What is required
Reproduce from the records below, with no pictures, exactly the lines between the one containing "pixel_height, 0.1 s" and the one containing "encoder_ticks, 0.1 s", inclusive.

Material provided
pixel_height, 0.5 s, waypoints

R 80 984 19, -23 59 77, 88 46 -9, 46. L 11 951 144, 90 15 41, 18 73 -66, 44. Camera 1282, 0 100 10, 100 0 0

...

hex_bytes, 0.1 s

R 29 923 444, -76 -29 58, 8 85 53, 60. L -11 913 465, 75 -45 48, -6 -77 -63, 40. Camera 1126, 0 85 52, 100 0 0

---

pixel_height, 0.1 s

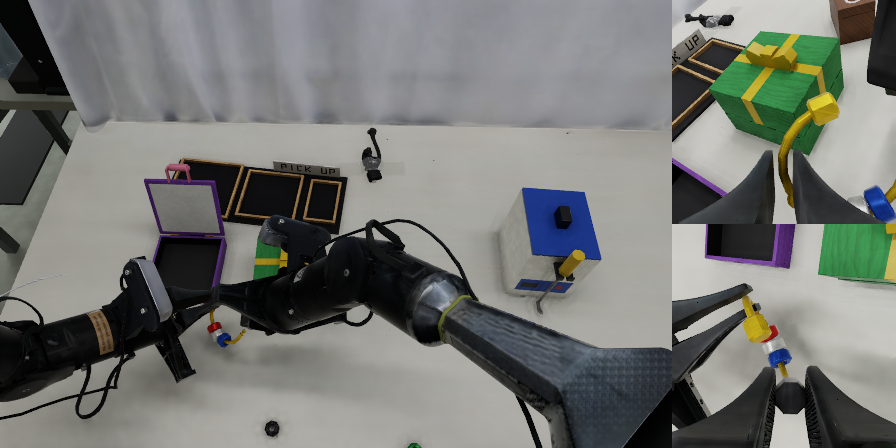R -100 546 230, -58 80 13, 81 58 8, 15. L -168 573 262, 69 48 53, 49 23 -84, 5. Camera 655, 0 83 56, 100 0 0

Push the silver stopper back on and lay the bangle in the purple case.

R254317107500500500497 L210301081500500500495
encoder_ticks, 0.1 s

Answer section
pixel_height, 0.1 s

R -100 546 230, -58 80 13, 81 58 8, 15. L -168 573 262, 69 48 53, 49 23 -84, 5. Camera 655, 0 83 56, 100 0 0

Push the silver stopper back on and lay the bangle in the purple case.

R254317107500500500497 L210301081500500500495
encoder_ticks, 0.1 s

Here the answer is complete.